而且不止他一個,連那個高道兄在內,圍觀的散修中有好幾個都出手了,但他們倒也不是偏幫著拉偏架,而是真的全神貫注在看著比試。
眼見著陸荇落了下風,被擊飛木劍,斜身跌倒,那陸磧又跟著追上來好似想一劍封喉,于是立時就有不少人出手,不想鬧出事來著。
可誰知道陸荇只是故意埋個破綻,反手就把右臂手腕裂開,打出藏在前臂機關里,一梭子細如牛毫,密如鐵羽的暗鏢來,差點把躍在空中躲閃不及的陸磧給打成篩子。
得虧的沖上去不少人,這個拉一下,那個攔一把,要不然真的要死人了。
哇……這麼看來這還真是用弩箭盔甲最實在啊!而且說好的大家都不要摻和呢?
李凡也模出一大卷墨線,現在這玩意算是他常備品了,跟著後腳沖上去查看陸磧的傷勢。
這小伙子還是中了幾鏢,但不是致命傷,倒也沒啥大礙,但被暗器算著,打了個灰頭土臉披頭散發的,表情也是一副崩潰的樣子,不可置信得大吼。
「你!你居然自斷一臂!改裝機關!」
哦,是欸……
李凡扭頭看看,只間人群站著的陸荇,右手裂成八瓣,如層層蓮花般展開,骨壁上銅絲銀線,還有兩卷紡錘似的線圈支溜支流轉個不停,往回收線收針,居然還是可回收的呢……
周圍陸家的親戚們也是一臉毛骨悚然的,就算都是天工家傳的,可有幾個下得了手自己這麼改啊……

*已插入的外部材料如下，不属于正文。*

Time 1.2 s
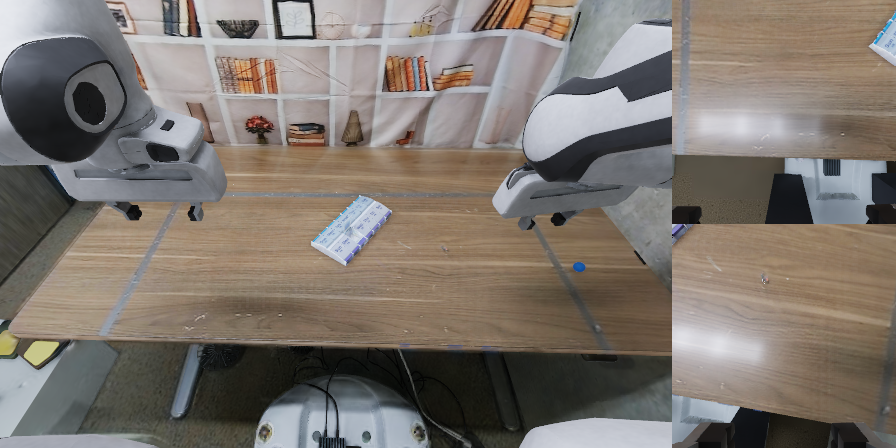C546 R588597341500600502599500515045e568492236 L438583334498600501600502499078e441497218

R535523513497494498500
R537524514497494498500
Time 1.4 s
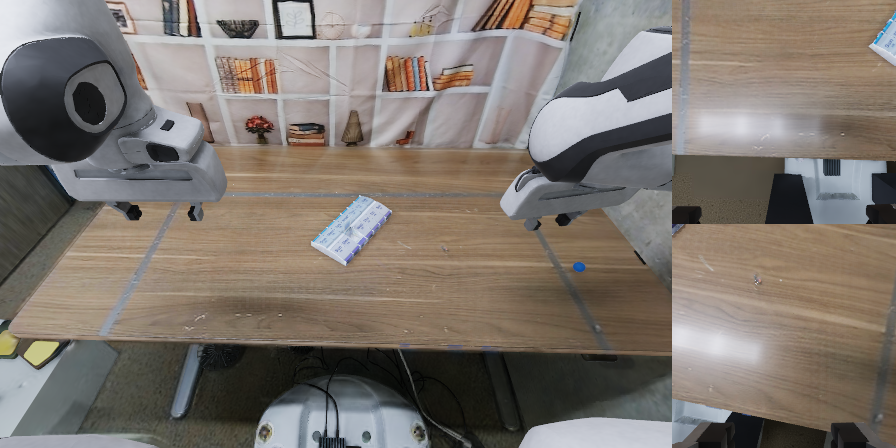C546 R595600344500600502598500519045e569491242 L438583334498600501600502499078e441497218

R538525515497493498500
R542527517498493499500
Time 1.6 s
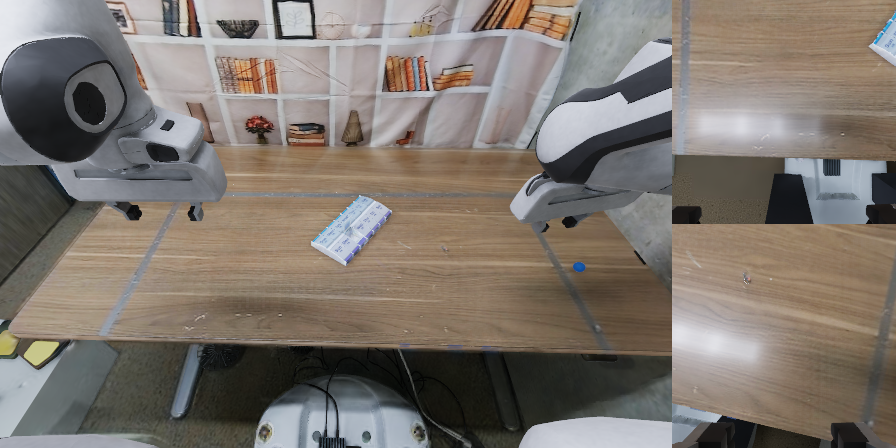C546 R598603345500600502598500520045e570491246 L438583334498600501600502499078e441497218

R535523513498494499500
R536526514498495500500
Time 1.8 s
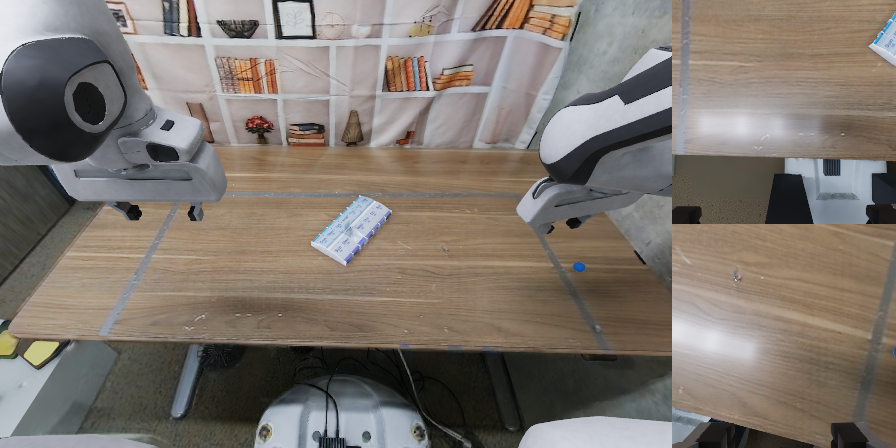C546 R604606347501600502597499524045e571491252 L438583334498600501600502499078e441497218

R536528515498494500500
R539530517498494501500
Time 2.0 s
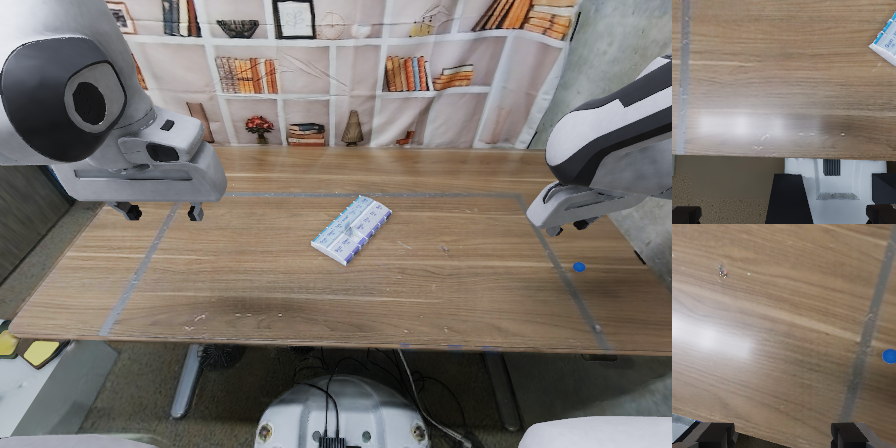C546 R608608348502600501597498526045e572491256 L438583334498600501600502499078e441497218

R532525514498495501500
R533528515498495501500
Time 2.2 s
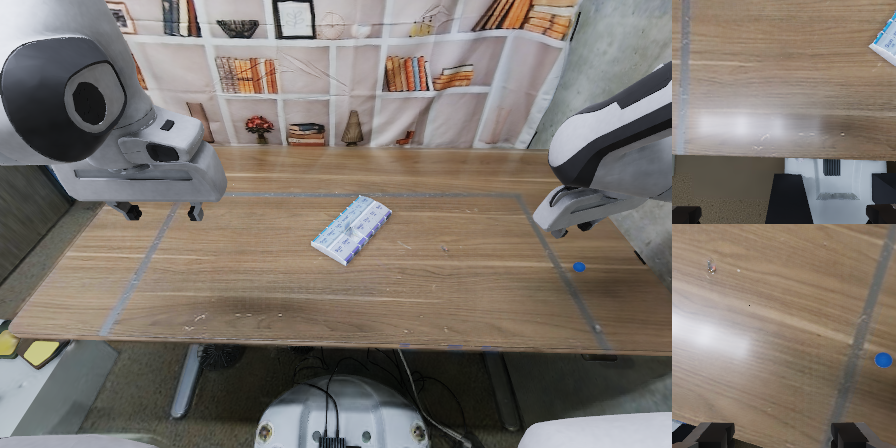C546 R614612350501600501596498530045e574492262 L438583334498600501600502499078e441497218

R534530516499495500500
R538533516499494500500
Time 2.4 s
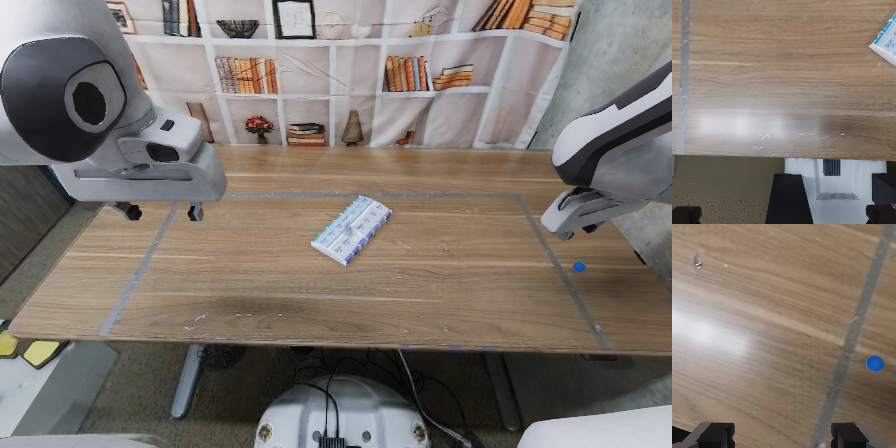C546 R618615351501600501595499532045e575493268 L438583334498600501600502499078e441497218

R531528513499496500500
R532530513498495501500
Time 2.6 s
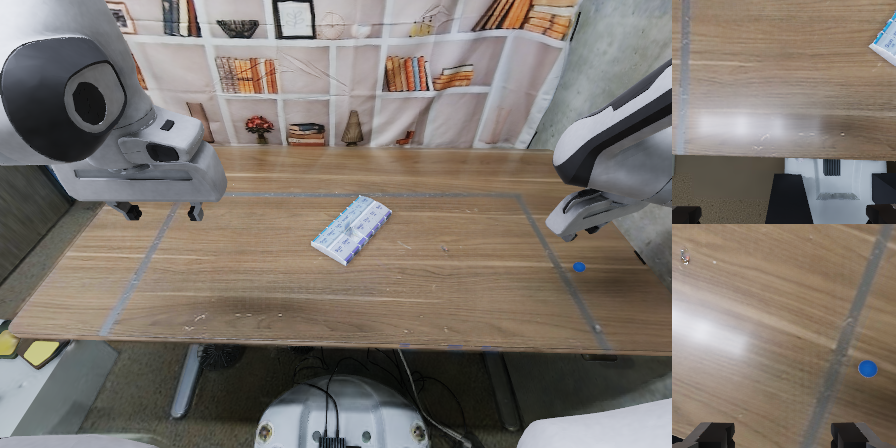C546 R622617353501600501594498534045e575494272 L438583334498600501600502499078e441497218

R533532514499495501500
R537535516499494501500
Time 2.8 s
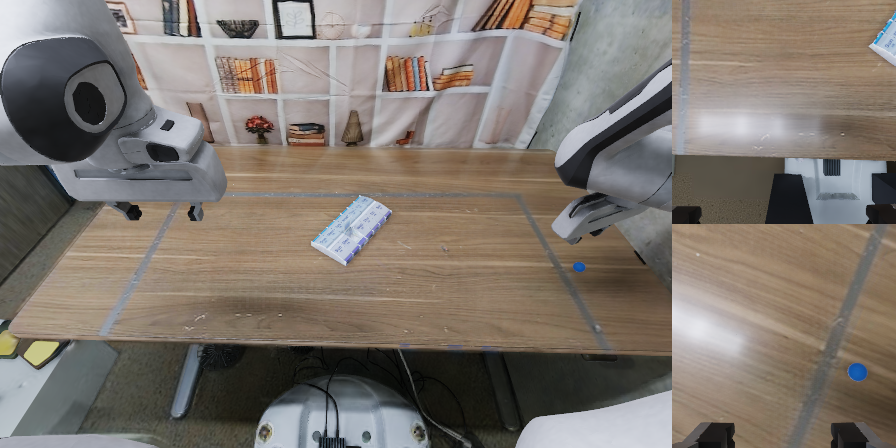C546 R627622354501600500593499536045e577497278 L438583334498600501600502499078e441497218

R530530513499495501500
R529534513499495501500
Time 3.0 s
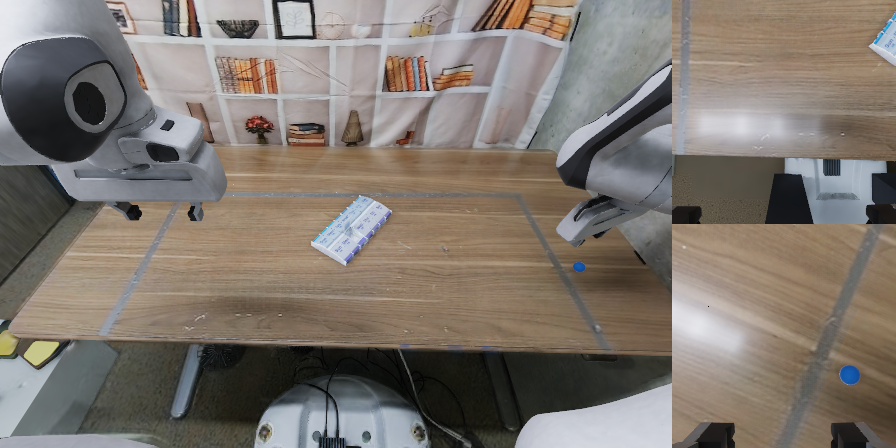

「這條蓮花臂我做成了!你看到了吧!父親!荇藻中也能生出金蓮來的!」陸荇昂著頭,全不在乎周圍人看著怪物似的表情,只把右臂往靈堂前一甩,將機關盡展開來,手上蓮瓣似的玉片,蓮子般的鏢尖,天工織造的絲樞,盡在陽光下閃耀,閃爍著點點金光。
陸磧咬著嘴唇,和所有人一起,看著這個仿佛第一天才正眼瞧見的姊妹,突然躍起來,跪在地上朝著靈堂砰砰砰磕了三個響頭,推開人群扭頭跑了。

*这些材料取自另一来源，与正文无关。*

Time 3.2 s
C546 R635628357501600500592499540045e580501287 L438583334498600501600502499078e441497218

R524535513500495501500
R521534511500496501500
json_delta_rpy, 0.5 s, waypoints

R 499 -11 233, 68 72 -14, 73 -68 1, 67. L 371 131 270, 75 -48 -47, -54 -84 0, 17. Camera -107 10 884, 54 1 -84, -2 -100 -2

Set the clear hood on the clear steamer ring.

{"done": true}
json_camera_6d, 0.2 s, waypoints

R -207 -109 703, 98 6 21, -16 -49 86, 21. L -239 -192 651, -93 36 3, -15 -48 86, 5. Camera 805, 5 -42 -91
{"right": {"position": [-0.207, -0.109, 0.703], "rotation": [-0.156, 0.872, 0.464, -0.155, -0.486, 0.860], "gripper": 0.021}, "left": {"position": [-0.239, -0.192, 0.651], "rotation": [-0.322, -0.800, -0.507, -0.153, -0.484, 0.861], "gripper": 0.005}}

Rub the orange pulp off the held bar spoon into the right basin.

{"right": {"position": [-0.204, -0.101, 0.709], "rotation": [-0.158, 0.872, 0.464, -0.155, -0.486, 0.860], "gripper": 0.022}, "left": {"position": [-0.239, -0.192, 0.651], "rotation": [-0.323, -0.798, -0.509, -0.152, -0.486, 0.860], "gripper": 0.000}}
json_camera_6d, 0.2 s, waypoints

李凡本想幫他縫傷口練練手的,此時也只好聳聳肩,任由這少年離開,大概經此一敗,意識到這個世界上終究有些事是自己努力也爭不到的,該有些許成長了吧?
至于另一個……
他扭過頭,和陸師兄這些年結交下來的同仁一起,望向那靈堂前,頂天立地,無懼風雨,宛如若青蓮般盛放的少女。